Although he arrived in New York from Detroit in 1968 a "full blown, East Coast, Abstract Expressionist painter," Al Loving had already chosen the square as his primary structure. This University of Michigan graduate (M.F.A., 1964) began to explore the illusionistic effects allowed by color, and the square evolved into a hard-edged Minimalist cube. Ten months after his arrival in New York, Loving was invited to have a one-man show at the Whitney Museum of American Art. Loving readily admits that the exhibition had less to do with art than with the political pressure that had developed out of the Civil Rights Movement of the 1960s for museums to increase exhibition opportunities for black artists.
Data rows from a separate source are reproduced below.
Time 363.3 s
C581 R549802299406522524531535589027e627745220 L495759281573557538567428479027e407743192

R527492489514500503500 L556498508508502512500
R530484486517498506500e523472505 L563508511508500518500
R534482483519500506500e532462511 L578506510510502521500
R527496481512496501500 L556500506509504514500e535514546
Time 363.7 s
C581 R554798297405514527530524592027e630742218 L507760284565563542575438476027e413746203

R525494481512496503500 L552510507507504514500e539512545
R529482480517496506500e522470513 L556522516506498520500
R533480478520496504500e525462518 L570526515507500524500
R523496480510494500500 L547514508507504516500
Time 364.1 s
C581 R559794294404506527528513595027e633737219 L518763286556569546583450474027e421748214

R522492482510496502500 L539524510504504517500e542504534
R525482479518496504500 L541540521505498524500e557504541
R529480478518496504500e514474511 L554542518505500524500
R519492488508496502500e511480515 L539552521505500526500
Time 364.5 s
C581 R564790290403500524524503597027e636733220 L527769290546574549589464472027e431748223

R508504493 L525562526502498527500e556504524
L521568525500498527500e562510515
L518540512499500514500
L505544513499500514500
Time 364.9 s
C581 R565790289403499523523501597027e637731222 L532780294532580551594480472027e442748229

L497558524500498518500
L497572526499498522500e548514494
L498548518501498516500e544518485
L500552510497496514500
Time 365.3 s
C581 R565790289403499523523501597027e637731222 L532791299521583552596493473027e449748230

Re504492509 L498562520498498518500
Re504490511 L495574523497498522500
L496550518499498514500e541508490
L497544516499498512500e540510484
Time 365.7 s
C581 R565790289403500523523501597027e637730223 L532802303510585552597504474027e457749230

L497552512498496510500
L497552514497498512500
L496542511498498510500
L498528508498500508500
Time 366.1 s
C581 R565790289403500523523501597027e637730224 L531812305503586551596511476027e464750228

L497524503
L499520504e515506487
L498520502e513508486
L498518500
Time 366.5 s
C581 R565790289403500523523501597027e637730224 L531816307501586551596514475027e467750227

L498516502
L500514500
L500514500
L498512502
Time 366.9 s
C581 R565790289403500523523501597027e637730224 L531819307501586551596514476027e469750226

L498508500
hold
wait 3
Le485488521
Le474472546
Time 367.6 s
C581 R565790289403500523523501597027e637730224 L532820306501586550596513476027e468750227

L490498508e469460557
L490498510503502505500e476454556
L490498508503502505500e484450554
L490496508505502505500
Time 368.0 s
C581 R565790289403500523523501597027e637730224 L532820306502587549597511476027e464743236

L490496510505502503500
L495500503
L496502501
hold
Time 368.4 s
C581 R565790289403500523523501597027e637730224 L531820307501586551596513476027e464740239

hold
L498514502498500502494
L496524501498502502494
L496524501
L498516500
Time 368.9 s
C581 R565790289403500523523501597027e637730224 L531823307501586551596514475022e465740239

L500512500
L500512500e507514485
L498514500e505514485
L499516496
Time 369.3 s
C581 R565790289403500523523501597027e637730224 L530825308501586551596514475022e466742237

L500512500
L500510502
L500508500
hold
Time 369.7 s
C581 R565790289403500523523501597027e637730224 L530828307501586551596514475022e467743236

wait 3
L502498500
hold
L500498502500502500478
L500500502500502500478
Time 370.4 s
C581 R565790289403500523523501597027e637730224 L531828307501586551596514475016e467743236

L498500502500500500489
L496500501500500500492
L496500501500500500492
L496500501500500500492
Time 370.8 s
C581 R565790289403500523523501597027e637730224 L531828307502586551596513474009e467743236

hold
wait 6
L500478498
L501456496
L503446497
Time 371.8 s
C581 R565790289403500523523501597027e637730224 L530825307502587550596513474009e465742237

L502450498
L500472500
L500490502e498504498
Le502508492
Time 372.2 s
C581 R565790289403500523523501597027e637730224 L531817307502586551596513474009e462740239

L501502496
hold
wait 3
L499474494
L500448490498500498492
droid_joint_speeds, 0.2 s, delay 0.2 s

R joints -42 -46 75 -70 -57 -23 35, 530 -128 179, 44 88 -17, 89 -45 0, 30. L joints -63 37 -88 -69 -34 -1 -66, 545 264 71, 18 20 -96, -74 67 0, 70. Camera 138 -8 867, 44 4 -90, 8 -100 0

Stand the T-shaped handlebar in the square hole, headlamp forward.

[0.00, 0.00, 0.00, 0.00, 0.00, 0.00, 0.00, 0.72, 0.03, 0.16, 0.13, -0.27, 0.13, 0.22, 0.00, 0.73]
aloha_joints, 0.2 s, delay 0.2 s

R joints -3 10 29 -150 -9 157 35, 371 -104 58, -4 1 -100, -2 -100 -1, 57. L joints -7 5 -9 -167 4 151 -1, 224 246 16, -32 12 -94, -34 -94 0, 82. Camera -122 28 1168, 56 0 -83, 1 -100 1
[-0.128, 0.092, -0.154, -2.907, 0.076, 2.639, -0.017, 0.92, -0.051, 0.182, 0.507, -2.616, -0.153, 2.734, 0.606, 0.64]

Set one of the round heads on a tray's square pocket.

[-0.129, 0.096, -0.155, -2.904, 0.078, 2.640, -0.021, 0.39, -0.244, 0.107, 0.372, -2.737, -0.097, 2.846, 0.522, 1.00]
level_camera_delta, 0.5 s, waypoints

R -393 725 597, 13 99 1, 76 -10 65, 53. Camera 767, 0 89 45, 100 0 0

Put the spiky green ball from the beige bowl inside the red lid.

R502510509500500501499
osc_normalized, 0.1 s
It was after the Whitney show that Loving moved away from the cube as a motif in his work.
Loving thought of his cubes as not only going back into space, but also occupying the surface plane and projecting, visually, out from the plane. Reacting to the idea that the history of art since the Renaissance has involved illusion created from the picture plane back, away from the viewer and into the painting, Loving has said that he wanted to "paint a three-dimensional painting on a two-dimensional ground.... [I]t seemed to me that by the end of the millennium, there should be something in front of the picture plane, to the picture plane and beyond the picture plane. All three."
Sean M. Ulmer, University Curator of Modern and Contemporary Art, for "A Matter of Degree: Abstraction in Twentieth-Century Art," November 10, 2001 - January 27, 2002

Subject Matter:

Loving was intrigued by the history of perspective in painting and wanted to create a piece in which the vanishing point for the perspective is in front of the painted surface, toward the viewer, rather than within the surface. The result is a representation of depth that seems to protrude from the surface rather than creating the illusion of space inside the canvas.

Physical Description:

A framework three-dimensional cube sits at an angle so that one of its corners appears to protrude from the center of the piece. The cube is gray, with dark gray shading on the shadowed edges, and dark and light yellow shading on the lit edges. The canvas is cut to the dimensions of the cube.